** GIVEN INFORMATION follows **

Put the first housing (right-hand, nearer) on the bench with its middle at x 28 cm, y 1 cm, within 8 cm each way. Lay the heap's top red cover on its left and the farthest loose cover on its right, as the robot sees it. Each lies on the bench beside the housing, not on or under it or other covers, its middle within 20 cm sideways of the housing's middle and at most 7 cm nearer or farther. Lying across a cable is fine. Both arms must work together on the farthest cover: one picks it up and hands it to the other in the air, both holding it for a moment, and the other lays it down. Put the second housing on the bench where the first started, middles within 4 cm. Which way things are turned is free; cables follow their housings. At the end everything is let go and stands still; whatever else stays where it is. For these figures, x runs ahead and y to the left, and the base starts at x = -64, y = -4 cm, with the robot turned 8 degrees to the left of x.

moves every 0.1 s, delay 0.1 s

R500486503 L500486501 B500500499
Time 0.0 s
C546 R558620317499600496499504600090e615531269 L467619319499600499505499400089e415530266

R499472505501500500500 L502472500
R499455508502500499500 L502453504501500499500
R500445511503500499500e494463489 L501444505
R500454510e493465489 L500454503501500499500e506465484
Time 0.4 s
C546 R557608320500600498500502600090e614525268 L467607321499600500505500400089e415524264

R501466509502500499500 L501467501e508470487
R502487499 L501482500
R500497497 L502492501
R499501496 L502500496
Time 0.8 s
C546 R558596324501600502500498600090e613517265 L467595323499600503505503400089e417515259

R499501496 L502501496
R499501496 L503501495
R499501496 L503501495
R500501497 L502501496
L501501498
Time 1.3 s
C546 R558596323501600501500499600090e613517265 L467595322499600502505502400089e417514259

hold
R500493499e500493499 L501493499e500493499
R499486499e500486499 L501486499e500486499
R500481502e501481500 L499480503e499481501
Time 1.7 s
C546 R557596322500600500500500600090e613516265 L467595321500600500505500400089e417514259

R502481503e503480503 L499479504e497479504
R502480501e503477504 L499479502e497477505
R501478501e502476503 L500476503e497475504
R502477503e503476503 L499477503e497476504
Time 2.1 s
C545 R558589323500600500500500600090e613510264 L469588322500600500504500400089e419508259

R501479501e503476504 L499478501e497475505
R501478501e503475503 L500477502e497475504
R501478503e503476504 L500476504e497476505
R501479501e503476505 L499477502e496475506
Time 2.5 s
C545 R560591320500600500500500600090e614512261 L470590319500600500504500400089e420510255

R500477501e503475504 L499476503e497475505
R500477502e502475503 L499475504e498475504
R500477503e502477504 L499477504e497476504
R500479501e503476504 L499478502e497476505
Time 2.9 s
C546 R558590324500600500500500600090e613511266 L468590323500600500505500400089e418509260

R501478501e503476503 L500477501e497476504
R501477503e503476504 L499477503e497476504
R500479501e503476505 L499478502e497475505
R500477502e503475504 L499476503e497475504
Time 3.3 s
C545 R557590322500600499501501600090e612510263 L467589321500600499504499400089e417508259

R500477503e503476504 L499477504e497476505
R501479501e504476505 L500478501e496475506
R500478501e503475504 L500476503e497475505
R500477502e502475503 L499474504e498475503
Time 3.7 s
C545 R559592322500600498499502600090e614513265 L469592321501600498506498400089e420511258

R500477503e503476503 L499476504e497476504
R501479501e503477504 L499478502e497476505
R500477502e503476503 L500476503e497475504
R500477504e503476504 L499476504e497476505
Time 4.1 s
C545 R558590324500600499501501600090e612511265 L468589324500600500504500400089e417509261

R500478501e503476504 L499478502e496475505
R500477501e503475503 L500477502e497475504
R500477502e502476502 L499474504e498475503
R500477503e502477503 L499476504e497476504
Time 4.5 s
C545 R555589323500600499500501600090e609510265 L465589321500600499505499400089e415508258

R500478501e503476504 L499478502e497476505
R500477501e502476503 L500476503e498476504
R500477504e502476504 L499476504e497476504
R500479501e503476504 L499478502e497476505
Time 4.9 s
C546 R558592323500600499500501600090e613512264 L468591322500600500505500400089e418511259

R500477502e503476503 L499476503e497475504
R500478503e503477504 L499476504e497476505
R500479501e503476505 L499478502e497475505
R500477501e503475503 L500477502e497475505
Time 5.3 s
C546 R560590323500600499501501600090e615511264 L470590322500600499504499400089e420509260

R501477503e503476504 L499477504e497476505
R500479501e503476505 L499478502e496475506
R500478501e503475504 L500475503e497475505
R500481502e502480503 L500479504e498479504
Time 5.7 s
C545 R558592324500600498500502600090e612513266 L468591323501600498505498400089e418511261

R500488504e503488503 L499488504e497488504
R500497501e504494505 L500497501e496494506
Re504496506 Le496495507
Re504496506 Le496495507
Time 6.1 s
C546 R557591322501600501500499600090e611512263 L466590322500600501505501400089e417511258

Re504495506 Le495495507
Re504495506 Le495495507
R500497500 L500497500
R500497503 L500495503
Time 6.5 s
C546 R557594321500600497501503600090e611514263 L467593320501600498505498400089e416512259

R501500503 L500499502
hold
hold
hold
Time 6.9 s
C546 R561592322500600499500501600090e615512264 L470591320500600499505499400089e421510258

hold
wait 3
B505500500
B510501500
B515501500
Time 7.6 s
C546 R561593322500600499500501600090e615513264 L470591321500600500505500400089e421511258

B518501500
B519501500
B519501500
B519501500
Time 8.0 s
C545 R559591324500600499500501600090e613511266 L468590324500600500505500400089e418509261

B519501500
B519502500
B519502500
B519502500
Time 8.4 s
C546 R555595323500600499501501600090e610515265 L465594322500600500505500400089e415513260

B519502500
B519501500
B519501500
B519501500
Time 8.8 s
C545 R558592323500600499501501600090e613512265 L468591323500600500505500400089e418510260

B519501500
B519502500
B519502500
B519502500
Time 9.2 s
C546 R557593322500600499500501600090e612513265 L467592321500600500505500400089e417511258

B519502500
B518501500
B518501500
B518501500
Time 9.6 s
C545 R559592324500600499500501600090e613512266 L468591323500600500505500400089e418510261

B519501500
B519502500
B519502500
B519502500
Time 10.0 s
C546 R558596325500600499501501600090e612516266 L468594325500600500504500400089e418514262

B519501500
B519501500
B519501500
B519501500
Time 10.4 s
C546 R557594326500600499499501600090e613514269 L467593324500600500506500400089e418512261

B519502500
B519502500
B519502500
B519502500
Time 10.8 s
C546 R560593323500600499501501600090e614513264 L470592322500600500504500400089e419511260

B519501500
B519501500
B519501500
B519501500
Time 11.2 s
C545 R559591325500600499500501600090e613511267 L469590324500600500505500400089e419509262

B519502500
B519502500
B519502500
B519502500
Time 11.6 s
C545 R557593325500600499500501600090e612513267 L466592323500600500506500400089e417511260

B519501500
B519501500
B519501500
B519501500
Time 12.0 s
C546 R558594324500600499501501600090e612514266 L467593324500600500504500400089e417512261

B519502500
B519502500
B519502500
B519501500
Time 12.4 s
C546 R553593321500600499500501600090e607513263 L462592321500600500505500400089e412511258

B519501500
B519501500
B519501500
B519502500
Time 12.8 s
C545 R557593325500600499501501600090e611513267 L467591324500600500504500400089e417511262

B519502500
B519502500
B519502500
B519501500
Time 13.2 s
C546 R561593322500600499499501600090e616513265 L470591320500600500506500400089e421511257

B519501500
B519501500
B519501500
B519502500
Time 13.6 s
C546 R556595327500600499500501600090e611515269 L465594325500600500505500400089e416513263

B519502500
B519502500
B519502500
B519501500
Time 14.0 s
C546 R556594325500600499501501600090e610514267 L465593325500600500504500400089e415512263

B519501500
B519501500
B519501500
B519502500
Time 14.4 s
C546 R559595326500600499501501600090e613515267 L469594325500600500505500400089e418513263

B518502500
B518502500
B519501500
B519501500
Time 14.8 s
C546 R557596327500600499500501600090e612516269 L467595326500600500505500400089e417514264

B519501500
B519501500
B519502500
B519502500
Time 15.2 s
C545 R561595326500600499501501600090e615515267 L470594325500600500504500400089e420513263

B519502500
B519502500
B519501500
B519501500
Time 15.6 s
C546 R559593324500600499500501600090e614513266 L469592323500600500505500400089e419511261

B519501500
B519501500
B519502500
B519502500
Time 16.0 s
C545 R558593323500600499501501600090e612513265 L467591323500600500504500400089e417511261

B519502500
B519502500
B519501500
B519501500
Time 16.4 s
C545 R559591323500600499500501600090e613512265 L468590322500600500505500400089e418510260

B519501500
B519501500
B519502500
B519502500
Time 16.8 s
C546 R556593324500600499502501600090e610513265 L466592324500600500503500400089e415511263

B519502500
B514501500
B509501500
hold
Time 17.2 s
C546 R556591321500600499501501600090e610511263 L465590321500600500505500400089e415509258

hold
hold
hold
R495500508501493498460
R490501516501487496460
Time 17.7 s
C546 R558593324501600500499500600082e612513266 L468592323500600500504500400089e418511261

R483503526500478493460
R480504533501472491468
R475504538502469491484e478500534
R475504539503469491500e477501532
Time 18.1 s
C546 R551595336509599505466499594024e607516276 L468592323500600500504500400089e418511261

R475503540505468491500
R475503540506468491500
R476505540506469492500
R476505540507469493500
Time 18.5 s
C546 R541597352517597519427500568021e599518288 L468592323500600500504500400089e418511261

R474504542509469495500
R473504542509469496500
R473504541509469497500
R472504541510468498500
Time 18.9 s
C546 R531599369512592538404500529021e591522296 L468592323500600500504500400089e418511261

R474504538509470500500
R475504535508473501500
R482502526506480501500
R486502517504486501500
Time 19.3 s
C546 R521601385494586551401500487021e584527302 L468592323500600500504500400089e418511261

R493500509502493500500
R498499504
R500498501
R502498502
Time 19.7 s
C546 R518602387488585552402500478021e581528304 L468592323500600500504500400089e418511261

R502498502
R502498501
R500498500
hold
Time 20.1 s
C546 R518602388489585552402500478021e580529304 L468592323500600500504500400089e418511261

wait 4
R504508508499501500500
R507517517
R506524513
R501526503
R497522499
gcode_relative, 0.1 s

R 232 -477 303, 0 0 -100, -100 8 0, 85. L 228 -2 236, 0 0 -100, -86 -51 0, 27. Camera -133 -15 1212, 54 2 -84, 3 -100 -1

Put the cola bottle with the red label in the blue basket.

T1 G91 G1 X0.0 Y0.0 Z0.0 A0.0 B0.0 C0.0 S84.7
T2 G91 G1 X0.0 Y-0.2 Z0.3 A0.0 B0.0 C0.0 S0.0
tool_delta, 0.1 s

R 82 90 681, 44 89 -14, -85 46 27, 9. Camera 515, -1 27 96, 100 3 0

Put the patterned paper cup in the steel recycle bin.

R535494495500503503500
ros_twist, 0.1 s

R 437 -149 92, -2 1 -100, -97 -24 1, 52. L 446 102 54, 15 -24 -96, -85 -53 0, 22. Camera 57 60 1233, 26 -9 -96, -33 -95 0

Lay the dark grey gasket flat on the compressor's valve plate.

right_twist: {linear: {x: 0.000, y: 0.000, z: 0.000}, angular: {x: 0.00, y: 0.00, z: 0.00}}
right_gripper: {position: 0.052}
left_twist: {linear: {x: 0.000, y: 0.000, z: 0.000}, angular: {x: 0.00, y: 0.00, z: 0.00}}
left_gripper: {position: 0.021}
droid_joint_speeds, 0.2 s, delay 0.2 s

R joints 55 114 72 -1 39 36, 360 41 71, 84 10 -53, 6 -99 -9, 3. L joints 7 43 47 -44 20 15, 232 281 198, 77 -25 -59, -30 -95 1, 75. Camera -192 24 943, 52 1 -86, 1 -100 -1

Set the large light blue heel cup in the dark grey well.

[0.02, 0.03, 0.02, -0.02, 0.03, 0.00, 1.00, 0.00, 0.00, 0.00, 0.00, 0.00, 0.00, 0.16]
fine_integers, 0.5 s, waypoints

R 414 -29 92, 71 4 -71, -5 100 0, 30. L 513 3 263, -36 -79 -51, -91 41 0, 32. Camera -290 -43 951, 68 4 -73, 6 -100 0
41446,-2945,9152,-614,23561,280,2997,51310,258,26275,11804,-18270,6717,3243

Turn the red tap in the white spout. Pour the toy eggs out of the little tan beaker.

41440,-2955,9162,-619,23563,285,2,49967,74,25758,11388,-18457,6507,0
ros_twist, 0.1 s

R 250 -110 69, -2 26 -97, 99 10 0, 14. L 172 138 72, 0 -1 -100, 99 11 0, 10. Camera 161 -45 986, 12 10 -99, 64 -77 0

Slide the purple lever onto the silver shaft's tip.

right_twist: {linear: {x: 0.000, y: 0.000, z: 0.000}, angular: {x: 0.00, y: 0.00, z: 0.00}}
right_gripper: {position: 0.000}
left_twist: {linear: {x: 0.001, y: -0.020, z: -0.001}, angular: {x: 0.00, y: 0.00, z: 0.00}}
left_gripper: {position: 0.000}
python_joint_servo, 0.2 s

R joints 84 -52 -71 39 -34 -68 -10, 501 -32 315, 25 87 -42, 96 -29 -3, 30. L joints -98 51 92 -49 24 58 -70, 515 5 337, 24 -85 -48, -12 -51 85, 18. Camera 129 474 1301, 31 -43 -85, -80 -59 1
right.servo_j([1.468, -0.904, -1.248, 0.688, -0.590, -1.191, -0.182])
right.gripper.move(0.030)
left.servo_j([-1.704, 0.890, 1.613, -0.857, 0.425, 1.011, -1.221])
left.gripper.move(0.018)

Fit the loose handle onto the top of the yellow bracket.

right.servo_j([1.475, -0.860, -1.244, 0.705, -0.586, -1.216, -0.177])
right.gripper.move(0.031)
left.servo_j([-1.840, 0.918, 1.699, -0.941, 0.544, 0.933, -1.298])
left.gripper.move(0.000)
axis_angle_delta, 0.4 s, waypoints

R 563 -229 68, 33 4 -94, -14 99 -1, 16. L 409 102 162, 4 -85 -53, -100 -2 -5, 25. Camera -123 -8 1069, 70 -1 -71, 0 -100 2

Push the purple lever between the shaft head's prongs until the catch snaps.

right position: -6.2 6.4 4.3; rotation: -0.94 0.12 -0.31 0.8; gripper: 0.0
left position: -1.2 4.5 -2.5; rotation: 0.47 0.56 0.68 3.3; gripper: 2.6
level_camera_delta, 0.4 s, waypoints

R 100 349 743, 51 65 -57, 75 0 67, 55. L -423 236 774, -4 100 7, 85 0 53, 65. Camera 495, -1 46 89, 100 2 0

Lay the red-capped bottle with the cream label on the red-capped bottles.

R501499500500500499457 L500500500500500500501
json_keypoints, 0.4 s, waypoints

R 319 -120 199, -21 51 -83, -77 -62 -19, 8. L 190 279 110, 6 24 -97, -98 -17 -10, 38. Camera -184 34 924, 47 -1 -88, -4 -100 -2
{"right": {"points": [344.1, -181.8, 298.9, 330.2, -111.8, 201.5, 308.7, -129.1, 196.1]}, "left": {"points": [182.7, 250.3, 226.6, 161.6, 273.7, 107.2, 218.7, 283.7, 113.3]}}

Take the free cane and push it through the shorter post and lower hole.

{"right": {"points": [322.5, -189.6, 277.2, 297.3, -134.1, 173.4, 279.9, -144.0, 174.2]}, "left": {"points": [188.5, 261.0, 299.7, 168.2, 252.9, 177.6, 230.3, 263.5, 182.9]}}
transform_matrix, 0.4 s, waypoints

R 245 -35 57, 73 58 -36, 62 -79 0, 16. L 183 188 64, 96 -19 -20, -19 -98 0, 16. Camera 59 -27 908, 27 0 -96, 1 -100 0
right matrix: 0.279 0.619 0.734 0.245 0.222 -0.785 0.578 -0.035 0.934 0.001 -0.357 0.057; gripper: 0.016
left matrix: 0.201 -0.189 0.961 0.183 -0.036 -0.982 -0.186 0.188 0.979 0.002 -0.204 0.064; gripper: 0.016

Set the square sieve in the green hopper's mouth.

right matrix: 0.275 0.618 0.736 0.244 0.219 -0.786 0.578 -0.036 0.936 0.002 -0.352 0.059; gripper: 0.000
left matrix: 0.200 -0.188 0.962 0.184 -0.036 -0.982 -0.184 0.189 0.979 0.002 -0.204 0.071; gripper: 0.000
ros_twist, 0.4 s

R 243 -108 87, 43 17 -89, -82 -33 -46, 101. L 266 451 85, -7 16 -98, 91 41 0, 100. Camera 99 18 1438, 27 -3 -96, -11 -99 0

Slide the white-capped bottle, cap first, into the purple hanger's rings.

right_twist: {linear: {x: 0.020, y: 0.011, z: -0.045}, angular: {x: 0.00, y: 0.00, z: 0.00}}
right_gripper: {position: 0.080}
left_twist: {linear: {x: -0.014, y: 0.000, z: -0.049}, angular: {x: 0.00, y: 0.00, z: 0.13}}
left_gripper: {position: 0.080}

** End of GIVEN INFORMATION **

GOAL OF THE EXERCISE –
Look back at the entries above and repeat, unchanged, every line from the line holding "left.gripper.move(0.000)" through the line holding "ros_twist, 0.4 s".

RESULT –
left.gripper.move(0.000)
axis_angle_delta, 0.4 s, waypoints

R 563 -229 68, 33 4 -94, -14 99 -1, 16. L 409 102 162, 4 -85 -53, -100 -2 -5, 25. Camera -123 -8 1069, 70 -1 -71, 0 -100 2

Push the purple lever between the shaft head's prongs until the catch snaps.

right position: -6.2 6.4 4.3; rotation: -0.94 0.12 -0.31 0.8; gripper: 0.0
left position: -1.2 4.5 -2.5; rotation: 0.47 0.56 0.68 3.3; gripper: 2.6
level_camera_delta, 0.4 s, waypoints

R 100 349 743, 51 65 -57, 75 0 67, 55. L -423 236 774, -4 100 7, 85 0 53, 65. Camera 495, -1 46 89, 100 2 0

Lay the red-capped bottle with the cream label on the red-capped bottles.

R501499500500500499457 L500500500500500500501
json_keypoints, 0.4 s, waypoints

R 319 -120 199, -21 51 -83, -77 -62 -19, 8. L 190 279 110, 6 24 -97, -98 -17 -10, 38. Camera -184 34 924, 47 -1 -88, -4 -100 -2
{"right": {"points": [344.1, -181.8, 298.9, 330.2, -111.8, 201.5, 308.7, -129.1, 196.1]}, "left": {"points": [182.7, 250.3, 226.6, 161.6, 273.7, 107.2, 218.7, 283.7, 113.3]}}

Take the free cane and push it through the shorter post and lower hole.

{"right": {"points": [322.5, -189.6, 277.2, 297.3, -134.1, 173.4, 279.9, -144.0, 174.2]}, "left": {"points": [188.5, 261.0, 299.7, 168.2, 252.9, 177.6, 230.3, 263.5, 182.9]}}
transform_matrix, 0.4 s, waypoints

R 245 -35 57, 73 58 -36, 62 -79 0, 16. L 183 188 64, 96 -19 -20, -19 -98 0, 16. Camera 59 -27 908, 27 0 -96, 1 -100 0
right matrix: 0.279 0.619 0.734 0.245 0.222 -0.785 0.578 -0.035 0.934 0.001 -0.357 0.057; gripper: 0.016
left matrix: 0.201 -0.189 0.961 0.183 -0.036 -0.982 -0.186 0.188 0.979 0.002 -0.204 0.064; gripper: 0.016

Set the square sieve in the green hopper's mouth.

right matrix: 0.275 0.618 0.736 0.244 0.219 -0.786 0.578 -0.036 0.936 0.002 -0.352 0.059; gripper: 0.000
left matrix: 0.200 -0.188 0.962 0.184 -0.036 -0.982 -0.184 0.189 0.979 0.002 -0.204 0.071; gripper: 0.000
ros_twist, 0.4 s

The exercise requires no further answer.